The clerk, John J. Freeman, who had temporary jobs at Goldman, Sachs & Company and Credit Suisse First Boston, pleaded guilty yesterday in federal court in New York to sharing confidential information on corporate mergers in exchange for $70,000 to $110,000 in kickbacks from the trading profits.
Mr. Freeman devised the plan in 1997 with two disgruntled investors who frequented an Internet chat room involving stocks, and the authorities say it expanded over nearly three years to include illegal trading in four states by stockbrokers, insurance sales representatives, restaurant waiters, a dentist and a schoolteacher.
Mary Jo White, the United States attorney for the Southern District of New York, said the case was a good example of "insider trading, millennium-style." She said it showed how the nature of insider trading had changed as the public's captivation with the stock markets, and the explosion of financial information on the Internet, had led to a culture in which more people are searching desperately for the latest edge or hot tip.

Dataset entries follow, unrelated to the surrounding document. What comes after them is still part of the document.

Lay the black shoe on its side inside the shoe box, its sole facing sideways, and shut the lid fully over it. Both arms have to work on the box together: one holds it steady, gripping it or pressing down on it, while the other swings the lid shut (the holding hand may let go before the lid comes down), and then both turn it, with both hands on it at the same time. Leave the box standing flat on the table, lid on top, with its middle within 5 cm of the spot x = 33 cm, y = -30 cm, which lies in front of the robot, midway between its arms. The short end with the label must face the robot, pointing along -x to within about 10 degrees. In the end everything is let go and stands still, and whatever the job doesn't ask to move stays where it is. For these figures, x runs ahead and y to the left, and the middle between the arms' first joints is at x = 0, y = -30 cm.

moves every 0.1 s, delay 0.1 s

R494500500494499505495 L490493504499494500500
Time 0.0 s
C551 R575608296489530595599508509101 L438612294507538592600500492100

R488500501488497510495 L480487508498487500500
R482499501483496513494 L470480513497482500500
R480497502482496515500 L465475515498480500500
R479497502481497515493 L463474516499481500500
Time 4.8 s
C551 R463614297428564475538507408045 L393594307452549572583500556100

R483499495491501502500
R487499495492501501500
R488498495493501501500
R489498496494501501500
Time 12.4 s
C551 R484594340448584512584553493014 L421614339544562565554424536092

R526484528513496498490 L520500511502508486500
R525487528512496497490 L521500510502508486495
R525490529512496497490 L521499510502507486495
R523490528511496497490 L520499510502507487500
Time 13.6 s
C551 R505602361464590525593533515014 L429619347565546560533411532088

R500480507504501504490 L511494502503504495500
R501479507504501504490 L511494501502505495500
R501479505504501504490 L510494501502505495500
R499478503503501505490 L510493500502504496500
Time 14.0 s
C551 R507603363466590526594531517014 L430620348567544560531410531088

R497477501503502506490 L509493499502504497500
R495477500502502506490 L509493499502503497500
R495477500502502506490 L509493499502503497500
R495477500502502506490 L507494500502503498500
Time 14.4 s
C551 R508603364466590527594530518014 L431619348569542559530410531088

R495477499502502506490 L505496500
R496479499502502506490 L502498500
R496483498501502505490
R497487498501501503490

In contrast to the era of insider-trading involving top securities executives that was popularized in the 1987 movie "Wall Street," Ms. White said, "This is a case of Wall Street meeting Main Street and coming back again -- over the Internet."
Federal officials said the charges represented the largest criminal insider-trading case ever in terms of the number of people who made illegal trades and the number of business deals for which inside information was stolen.
They said Mr. Freeman rummaged through garbage pails and other workers' desks at Goldman, Sachs and Credit Suisse First Boston, a unit of the Credit Suisse Group, to gather sensitive information about 23 mergers, acquisitions and buyouts, and then often did his own research to decipher coded references meant to shield the identities of the companies from workers at the investment houses.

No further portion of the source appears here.